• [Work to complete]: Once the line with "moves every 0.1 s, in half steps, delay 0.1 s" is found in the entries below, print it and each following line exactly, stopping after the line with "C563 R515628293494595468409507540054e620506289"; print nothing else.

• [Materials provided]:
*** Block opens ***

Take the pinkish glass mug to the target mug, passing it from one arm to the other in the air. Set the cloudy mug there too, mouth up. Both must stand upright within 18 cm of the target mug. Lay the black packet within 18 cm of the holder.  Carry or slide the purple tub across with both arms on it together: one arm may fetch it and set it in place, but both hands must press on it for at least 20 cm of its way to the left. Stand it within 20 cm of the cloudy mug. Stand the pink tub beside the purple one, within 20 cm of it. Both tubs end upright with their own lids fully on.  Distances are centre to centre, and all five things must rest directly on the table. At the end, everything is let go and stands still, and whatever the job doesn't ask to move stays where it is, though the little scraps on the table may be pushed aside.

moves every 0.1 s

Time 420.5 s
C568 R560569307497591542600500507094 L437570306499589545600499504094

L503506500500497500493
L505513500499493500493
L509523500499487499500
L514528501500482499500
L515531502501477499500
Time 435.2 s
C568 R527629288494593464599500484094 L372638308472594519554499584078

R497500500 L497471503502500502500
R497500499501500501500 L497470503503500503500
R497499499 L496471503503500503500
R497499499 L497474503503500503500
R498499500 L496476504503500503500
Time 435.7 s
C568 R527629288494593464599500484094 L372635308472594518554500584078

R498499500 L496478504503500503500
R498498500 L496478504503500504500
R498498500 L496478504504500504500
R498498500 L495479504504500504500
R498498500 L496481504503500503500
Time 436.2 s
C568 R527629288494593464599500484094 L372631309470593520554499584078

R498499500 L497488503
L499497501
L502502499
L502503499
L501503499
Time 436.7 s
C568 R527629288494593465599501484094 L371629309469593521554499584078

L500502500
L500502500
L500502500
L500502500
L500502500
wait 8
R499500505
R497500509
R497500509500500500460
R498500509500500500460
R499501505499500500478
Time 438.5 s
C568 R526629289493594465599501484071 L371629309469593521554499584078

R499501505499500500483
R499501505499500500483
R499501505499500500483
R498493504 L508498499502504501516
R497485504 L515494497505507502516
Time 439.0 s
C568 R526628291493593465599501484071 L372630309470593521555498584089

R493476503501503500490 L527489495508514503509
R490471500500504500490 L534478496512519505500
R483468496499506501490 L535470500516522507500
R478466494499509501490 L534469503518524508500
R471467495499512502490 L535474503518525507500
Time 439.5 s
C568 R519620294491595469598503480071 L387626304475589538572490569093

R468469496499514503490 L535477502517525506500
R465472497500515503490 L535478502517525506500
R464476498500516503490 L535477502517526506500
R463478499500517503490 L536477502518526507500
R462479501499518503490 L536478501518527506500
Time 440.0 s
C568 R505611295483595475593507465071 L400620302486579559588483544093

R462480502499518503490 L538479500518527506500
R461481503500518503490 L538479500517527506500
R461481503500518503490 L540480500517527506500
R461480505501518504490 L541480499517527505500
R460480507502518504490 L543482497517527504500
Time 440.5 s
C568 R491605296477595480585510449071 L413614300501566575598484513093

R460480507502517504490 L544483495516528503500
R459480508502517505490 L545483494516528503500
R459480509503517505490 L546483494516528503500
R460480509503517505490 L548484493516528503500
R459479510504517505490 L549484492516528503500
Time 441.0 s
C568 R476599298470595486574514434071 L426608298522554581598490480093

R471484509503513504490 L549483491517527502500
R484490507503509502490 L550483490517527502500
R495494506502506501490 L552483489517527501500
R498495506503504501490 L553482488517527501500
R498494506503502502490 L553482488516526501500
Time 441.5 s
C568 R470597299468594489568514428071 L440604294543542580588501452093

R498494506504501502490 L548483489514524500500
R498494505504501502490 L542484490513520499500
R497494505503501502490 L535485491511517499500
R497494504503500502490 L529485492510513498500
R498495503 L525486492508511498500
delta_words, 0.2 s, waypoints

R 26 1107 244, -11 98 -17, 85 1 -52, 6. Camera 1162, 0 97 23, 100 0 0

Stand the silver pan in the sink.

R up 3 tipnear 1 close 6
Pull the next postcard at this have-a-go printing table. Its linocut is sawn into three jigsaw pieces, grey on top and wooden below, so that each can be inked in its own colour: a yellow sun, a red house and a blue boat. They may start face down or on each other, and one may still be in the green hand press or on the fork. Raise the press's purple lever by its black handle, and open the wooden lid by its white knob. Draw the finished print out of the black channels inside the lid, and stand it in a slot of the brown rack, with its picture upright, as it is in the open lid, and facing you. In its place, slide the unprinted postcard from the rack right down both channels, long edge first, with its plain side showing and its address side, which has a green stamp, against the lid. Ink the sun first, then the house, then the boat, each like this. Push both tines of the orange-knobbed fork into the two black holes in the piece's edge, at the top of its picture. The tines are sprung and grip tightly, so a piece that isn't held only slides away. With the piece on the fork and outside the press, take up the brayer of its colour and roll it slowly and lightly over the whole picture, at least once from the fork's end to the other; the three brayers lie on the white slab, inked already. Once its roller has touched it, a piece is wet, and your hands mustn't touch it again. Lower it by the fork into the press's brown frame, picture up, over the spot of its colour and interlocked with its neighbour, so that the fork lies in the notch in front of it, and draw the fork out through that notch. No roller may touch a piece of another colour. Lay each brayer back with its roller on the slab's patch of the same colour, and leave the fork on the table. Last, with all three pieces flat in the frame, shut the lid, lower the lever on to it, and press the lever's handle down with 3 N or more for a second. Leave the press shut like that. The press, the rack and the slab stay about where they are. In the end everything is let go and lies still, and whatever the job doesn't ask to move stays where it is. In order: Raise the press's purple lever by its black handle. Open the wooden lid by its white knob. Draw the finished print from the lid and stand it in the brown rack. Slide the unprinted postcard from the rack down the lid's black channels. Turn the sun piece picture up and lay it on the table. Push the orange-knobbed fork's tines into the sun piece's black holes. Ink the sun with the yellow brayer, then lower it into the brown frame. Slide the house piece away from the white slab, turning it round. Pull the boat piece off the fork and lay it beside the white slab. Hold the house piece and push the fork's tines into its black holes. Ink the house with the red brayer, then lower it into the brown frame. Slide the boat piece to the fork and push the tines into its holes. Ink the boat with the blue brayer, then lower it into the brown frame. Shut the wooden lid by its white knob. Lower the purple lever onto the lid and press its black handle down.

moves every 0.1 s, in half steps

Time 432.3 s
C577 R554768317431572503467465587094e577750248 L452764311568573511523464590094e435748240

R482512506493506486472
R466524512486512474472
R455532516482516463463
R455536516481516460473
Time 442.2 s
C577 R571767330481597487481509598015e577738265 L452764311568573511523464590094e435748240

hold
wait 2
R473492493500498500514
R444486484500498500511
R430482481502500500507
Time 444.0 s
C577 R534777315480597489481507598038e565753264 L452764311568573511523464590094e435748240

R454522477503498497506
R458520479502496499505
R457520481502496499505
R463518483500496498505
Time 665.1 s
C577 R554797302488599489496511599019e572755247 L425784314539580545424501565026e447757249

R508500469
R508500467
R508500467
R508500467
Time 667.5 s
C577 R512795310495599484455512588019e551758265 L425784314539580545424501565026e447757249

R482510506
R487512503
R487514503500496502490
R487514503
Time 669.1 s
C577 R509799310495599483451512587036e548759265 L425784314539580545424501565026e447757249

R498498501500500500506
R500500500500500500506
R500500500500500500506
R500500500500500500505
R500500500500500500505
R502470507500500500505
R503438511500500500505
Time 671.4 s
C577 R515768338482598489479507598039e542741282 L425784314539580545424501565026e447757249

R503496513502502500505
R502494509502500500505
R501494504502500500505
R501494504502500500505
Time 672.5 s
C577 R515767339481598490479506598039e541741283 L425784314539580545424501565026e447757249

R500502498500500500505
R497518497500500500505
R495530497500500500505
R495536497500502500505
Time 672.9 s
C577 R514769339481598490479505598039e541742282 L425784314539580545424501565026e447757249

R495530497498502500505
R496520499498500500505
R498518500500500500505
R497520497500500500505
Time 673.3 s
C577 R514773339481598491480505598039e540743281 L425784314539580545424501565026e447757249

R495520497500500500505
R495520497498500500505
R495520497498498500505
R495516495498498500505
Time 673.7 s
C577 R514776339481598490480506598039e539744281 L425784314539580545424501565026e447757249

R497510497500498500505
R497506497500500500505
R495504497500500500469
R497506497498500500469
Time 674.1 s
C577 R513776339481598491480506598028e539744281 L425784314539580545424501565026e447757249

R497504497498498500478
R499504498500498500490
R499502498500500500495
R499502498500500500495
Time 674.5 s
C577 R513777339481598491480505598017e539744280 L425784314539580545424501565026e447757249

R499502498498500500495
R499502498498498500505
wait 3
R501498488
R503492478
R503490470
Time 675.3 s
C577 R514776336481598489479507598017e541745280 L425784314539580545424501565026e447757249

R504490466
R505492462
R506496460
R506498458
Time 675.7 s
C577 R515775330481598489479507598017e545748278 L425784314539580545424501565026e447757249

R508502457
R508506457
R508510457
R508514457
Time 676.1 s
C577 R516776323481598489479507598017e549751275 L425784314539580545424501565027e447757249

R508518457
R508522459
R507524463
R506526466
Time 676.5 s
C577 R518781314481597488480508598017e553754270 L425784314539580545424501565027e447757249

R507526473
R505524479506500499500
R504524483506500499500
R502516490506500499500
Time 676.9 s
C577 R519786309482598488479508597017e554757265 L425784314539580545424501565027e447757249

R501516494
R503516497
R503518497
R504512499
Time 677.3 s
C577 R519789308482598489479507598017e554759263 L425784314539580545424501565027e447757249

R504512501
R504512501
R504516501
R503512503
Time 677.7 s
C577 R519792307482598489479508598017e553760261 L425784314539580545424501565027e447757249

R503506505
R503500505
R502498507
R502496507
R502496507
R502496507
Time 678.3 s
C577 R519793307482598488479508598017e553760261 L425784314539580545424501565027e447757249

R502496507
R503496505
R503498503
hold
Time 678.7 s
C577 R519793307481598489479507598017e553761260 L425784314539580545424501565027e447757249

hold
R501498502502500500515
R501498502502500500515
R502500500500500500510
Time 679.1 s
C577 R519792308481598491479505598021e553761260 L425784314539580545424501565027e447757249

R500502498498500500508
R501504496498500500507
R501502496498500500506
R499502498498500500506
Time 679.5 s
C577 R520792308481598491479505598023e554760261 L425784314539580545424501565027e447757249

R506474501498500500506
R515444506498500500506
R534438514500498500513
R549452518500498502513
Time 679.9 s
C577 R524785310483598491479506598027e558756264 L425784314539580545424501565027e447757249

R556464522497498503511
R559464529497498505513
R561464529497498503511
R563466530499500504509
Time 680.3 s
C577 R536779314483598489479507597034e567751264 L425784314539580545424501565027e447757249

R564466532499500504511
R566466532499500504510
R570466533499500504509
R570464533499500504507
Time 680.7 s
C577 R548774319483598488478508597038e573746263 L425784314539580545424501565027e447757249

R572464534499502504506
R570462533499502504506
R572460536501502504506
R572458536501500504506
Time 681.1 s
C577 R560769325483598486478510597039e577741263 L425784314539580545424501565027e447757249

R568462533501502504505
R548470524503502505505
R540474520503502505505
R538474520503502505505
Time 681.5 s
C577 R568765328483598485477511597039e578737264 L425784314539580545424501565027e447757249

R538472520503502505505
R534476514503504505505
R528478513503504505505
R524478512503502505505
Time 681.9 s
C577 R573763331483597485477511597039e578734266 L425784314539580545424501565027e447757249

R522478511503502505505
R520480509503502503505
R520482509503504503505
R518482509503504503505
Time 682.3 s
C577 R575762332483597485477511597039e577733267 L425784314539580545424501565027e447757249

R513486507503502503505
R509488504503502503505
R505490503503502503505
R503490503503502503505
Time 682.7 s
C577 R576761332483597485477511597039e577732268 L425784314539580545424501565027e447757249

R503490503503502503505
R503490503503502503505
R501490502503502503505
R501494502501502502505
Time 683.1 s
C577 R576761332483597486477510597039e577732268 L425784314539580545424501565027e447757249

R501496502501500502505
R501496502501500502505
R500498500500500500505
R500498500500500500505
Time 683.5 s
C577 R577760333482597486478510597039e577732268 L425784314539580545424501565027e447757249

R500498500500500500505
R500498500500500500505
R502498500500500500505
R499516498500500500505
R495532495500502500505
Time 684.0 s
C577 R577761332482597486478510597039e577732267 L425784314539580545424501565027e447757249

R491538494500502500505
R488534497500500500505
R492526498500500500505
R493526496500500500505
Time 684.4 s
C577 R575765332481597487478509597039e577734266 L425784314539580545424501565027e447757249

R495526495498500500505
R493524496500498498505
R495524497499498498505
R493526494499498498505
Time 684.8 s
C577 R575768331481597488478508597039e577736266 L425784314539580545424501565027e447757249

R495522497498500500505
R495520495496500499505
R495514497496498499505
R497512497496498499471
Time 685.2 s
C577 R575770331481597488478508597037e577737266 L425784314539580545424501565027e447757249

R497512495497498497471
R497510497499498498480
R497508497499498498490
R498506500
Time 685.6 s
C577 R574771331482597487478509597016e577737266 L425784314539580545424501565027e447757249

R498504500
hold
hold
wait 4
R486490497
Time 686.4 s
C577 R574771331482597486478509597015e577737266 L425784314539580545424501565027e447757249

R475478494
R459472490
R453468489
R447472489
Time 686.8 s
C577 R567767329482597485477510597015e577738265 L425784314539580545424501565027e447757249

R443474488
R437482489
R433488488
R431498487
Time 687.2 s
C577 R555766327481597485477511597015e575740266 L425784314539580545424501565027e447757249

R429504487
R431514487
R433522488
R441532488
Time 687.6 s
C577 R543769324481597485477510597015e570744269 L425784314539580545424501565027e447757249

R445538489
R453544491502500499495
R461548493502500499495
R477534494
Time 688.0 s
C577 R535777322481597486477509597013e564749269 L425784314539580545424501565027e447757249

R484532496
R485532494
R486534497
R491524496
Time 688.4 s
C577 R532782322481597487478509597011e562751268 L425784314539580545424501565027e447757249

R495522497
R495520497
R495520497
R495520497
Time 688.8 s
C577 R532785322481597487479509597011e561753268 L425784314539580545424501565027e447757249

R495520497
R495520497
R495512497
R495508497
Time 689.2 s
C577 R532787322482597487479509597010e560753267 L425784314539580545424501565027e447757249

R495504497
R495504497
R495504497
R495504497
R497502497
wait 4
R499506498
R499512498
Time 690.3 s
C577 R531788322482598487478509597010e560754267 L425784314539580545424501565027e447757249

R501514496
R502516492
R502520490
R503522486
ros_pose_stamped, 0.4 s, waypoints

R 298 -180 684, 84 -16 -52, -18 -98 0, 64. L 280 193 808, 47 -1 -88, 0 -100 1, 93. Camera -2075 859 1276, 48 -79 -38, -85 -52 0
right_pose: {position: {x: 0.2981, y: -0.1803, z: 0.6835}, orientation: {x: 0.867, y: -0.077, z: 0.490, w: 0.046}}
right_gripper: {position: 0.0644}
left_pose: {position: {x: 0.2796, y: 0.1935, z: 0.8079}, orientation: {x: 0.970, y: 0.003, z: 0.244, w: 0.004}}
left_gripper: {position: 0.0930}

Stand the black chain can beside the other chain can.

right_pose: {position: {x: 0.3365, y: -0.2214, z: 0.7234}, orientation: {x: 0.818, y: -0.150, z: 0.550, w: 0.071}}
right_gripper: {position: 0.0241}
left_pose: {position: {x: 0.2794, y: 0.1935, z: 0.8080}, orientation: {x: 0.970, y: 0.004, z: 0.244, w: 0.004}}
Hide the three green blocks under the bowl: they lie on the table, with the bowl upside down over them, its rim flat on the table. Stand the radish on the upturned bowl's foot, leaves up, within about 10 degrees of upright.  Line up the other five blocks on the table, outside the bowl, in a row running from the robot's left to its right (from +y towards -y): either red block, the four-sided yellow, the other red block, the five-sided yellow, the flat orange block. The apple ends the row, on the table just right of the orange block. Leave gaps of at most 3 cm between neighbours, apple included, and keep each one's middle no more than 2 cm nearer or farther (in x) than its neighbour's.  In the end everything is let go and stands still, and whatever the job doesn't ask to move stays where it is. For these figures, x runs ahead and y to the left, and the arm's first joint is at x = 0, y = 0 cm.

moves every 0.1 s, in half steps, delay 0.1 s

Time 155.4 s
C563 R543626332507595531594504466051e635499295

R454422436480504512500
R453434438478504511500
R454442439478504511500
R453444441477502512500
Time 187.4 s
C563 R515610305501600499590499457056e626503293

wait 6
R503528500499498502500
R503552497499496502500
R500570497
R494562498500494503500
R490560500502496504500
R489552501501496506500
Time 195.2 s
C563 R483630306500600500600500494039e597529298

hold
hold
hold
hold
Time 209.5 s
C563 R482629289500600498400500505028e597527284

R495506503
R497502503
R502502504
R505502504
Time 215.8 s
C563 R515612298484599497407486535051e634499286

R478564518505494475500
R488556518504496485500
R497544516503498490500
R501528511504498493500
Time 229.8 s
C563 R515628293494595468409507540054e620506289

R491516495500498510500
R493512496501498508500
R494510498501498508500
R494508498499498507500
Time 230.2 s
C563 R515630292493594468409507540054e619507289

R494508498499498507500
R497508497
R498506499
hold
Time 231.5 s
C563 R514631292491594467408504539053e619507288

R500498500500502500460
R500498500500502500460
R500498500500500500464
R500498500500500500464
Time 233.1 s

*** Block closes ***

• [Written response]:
moves every 0.1 s, in half steps, delay 0.1 s

Time 155.4 s
C563 R543626332507595531594504466051e635499295

R454422436480504512500
R453434438478504511500
R454442439478504511500
R453444441477502512500
Time 187.4 s
C563 R515610305501600499590499457056e626503293

wait 6
R503528500499498502500
R503552497499496502500
R500570497
R494562498500494503500
R490560500502496504500
R489552501501496506500
Time 195.2 s
C563 R483630306500600500600500494039e597529298

hold
hold
hold
hold
Time 209.5 s
C563 R482629289500600498400500505028e597527284

R495506503
R497502503
R502502504
R505502504
Time 215.8 s
C563 R515612298484599497407486535051e634499286

R478564518505494475500
R488556518504496485500
R497544516503498490500
R501528511504498493500
Time 229.8 s
C563 R515628293494595468409507540054e620506289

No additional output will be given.